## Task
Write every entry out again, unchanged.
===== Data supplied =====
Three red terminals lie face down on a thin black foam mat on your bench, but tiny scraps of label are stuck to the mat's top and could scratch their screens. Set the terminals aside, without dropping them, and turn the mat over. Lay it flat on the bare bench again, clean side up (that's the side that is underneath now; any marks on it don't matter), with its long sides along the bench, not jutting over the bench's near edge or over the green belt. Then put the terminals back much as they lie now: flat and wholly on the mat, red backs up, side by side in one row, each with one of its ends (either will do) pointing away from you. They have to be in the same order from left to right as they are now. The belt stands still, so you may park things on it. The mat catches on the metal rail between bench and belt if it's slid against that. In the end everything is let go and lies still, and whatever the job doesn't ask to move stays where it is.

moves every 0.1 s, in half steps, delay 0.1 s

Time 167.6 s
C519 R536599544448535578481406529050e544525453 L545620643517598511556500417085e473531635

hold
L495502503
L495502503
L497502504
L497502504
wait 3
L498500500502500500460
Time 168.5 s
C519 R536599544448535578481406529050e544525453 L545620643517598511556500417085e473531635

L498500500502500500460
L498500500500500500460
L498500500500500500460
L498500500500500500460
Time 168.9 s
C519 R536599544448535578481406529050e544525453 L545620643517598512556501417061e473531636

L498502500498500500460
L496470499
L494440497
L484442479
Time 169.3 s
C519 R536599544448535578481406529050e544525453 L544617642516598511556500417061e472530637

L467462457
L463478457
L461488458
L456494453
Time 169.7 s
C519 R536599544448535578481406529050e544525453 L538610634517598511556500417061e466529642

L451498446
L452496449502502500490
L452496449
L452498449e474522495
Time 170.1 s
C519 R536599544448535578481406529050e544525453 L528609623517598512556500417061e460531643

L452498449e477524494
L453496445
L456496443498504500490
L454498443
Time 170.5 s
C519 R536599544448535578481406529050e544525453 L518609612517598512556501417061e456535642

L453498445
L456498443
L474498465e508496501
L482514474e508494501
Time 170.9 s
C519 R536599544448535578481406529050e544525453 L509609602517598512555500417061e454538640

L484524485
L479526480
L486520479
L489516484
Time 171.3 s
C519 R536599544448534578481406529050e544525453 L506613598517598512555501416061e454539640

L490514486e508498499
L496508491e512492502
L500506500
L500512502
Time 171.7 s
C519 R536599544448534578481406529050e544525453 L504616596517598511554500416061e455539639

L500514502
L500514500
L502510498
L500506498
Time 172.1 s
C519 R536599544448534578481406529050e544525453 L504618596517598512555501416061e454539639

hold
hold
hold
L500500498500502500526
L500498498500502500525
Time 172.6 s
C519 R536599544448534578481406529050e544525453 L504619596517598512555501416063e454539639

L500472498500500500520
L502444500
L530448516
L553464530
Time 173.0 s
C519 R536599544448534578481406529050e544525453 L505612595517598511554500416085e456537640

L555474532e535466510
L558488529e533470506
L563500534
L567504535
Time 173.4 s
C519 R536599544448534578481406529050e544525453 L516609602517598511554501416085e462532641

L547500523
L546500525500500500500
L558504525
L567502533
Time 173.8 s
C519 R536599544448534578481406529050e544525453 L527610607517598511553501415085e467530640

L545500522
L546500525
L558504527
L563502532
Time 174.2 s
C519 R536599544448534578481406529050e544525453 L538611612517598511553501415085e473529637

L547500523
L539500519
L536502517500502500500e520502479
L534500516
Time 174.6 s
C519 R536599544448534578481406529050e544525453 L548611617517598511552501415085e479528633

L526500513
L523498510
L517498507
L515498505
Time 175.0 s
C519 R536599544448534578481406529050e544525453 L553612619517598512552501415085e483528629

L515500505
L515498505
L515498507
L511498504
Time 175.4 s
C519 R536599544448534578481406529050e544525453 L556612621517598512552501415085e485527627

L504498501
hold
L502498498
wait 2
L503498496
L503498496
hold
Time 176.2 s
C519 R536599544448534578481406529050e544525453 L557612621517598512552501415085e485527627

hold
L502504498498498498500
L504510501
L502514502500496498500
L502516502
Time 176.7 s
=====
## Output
Three red terminals lie face down on a thin black foam mat on your bench, but tiny scraps of label are stuck to the mat's top and could scratch their screens. Set the terminals aside, without dropping them, and turn the mat over. Lay it flat on the bare bench again, clean side up (that's the side that is underneath now; any marks on it don't matter), with its long sides along the bench, not jutting over the bench's near edge or over the green belt. Then put the terminals back much as they lie now: flat and wholly on the mat, red backs up, side by side in one row, each with one of its ends (either will do) pointing away from you. They have to be in the same order from left to right as they are now. The belt stands still, so you may park things on it. The mat catches on the metal rail between bench and belt if it's slid against that. In the end everything is let go and lies still, and whatever the job doesn't ask to move stays where it is.

moves every 0.1 s, in half steps, delay 0.1 s

Time 167.6 s
C519 R536599544448535578481406529050e544525453 L545620643517598511556500417085e473531635

hold
L495502503
L495502503
L497502504
L497502504
wait 3
L498500500502500500460
Time 168.5 s
C519 R536599544448535578481406529050e544525453 L545620643517598511556500417085e473531635

L498500500502500500460
L498500500500500500460
L498500500500500500460
L498500500500500500460
Time 168.9 s
C519 R536599544448535578481406529050e544525453 L545620643517598512556501417061e473531636

L498502500498500500460
L496470499
L494440497
L484442479
Time 169.3 s
C519 R536599544448535578481406529050e544525453 L544617642516598511556500417061e472530637

L467462457
L463478457
L461488458
L456494453
Time 169.7 s
C519 R536599544448535578481406529050e544525453 L538610634517598511556500417061e466529642

L451498446
L452496449502502500490
L452496449
L452498449e474522495
Time 170.1 s
C519 R536599544448535578481406529050e544525453 L528609623517598512556500417061e460531643

L452498449e477524494
L453496445
L456496443498504500490
L454498443
Time 170.5 s
C519 R536599544448535578481406529050e544525453 L518609612517598512556501417061e456535642

L453498445
L456498443
L474498465e508496501
L482514474e508494501
Time 170.9 s
C519 R536599544448535578481406529050e544525453 L509609602517598512555500417061e454538640

L484524485
L479526480
L486520479
L489516484
Time 171.3 s
C519 R536599544448534578481406529050e544525453 L506613598517598512555501416061e454539640

L490514486e508498499
L496508491e512492502
L500506500
L500512502
Time 171.7 s
C519 R536599544448534578481406529050e544525453 L504616596517598511554500416061e455539639

L500514502
L500514500
L502510498
L500506498
Time 172.1 s
C519 R536599544448534578481406529050e544525453 L504618596517598512555501416061e454539639

hold
hold
hold
L500500498500502500526
L500498498500502500525
Time 172.6 s
C519 R536599544448534578481406529050e544525453 L504619596517598512555501416063e454539639

L500472498500500500520
L502444500
L530448516
L553464530
Time 173.0 s
C519 R536599544448534578481406529050e544525453 L505612595517598511554500416085e456537640

L555474532e535466510
L558488529e533470506
L563500534
L567504535
Time 173.4 s
C519 R536599544448534578481406529050e544525453 L516609602517598511554501416085e462532641

L547500523
L546500525500500500500
L558504525
L567502533
Time 173.8 s
C519 R536599544448534578481406529050e544525453 L527610607517598511553501415085e467530640

L545500522
L546500525
L558504527
L563502532
Time 174.2 s
C519 R536599544448534578481406529050e544525453 L538611612517598511553501415085e473529637

L547500523
L539500519
L536502517500502500500e520502479
L534500516
Time 174.6 s
C519 R536599544448534578481406529050e544525453 L548611617517598511552501415085e479528633

L526500513
L523498510
L517498507
L515498505
Time 175.0 s
C519 R536599544448534578481406529050e544525453 L553612619517598512552501415085e483528629

L515500505
L515498505
L515498507
L511498504
Time 175.4 s
C519 R536599544448534578481406529050e544525453 L556612621517598512552501415085e485527627

L504498501
hold
L502498498
wait 2
L503498496
L503498496
hold
Time 176.2 s
C519 R536599544448534578481406529050e544525453 L557612621517598512552501415085e485527627

hold
L502504498498498498500
L504510501
L502514502500496498500
L502516502
Time 176.7 s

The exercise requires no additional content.